Referential integrity
ensures that any value entered into a foreign key must have a corresponding value in the primary key of the related table. This ensures that there are no misplaced values in the foreign key.
Denormalization
Transforming normalizedrelations into unnormalizedphysical record specifications
Benefits of denormalization
Can improve performance (speed) by reducing the number of table lookups (i.e., reduce number of necessary join queries)
Costs of denormalization
wasted storage space, data integrity/consistency threats
Situations where we would denormalize
two entities with a one-to-one relationship and high access frequency between them;
associative entity with nonkey attributes. If there is a high frequency of join operations between the entities, it might be more efficient to combine the associative entity with one of the other entities;
reference data.

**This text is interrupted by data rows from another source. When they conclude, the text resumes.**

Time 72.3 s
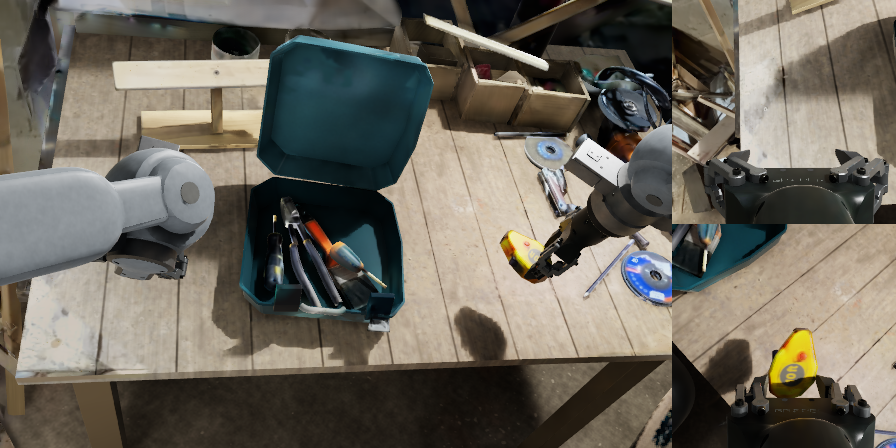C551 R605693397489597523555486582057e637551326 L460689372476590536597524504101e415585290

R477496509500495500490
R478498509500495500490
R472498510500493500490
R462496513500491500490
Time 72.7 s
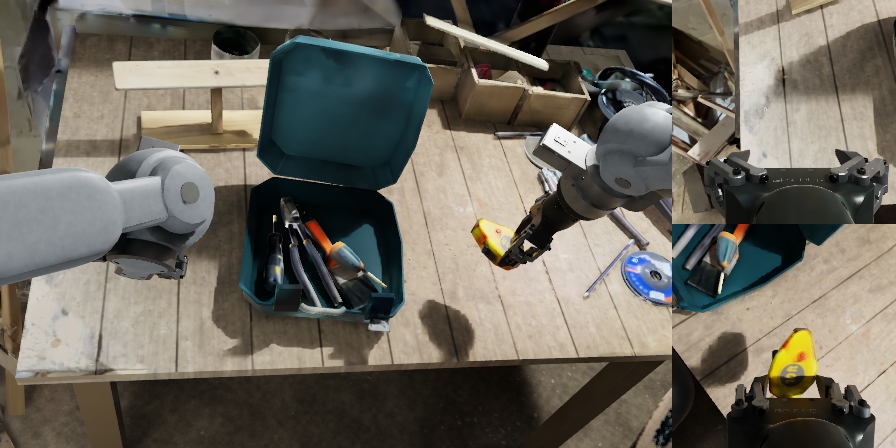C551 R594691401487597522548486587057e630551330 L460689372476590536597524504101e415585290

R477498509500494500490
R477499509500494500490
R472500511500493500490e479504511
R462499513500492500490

If we have a 1:M relationship and the entity on
the one side does not participate in any other relationships
Horizontal partitioning
Distributing the rows of a table into several separate files; Useful for situations where different users need access to different row
Vertical partitioning
Distributing the columns of a table into several separate files; Useful for situations where different users need access to different columns; The primary key must be repeated in each file
Advantages of partitioning
Efficiency, local optimization, security, recovery and uptime, load balancing
Disadvantages of partitioning
Inconsistent access speed, additional complexity for the programmer, extra space or update time
Many points about data replication
Improves performance by allowing multiple users to access the same data at the same time with minimum contention
sacrifices data integrity due to data duplication
best for data that is not updated often
sequential file organization
Records are stored sequentially according to a primary key value
Indexed file organization
Records are stored sequentially or nonsequentially, and an index is created that allows the application software to locate individual records.
Hashed file organization
In a hashed file organization, the address of each record is determined using a hashing algorithm.
SQL
Structured Query Language, developed by IBM
DDL
Data definition language. Commands that define a database, including creating, altering, and dropping tables and establishing constraints
DML
Data Manipulation Language. Commands that maintain and query a database
DCL
Data Control Language. Commands that control a database, including administering privileges and committing data
DDL Commands
Create, Alter, Drop, Rename
DML Commands
Select, Update, Insert, Delete
DCL Commands
Grant, Revoke
DDL is used for
physical design and maintenance
DML is used for
implementation and maintenance
DCL is used for
implementation and maintenance
T/F SQL statements are case sensitive
FALSE
T/F SQL statements can be on more than one line
TRUE
Each SQL statement ends in a
semicolon
T/F keywords cannot be split across lines
TRUE
Table commands and SQL type
DDL, create drop alter
Index, View, and Schema commands and SQL type
DDL, create and drop
Write a Table Syntax
CREATE TABLE table_name (
column1 datatype [NOT NULL] [UNIQUE] [DEFAULT default-value], columns 2 datatype [NOT NULL] [UNIQUE],
PRIMARY KEY (column_name),
FOREIGN KEY (column_name) REFERENCES table_name(column_name)
);
How would you do a range check?
At the end of the statement CHECK (AGE >0 and AGE <150)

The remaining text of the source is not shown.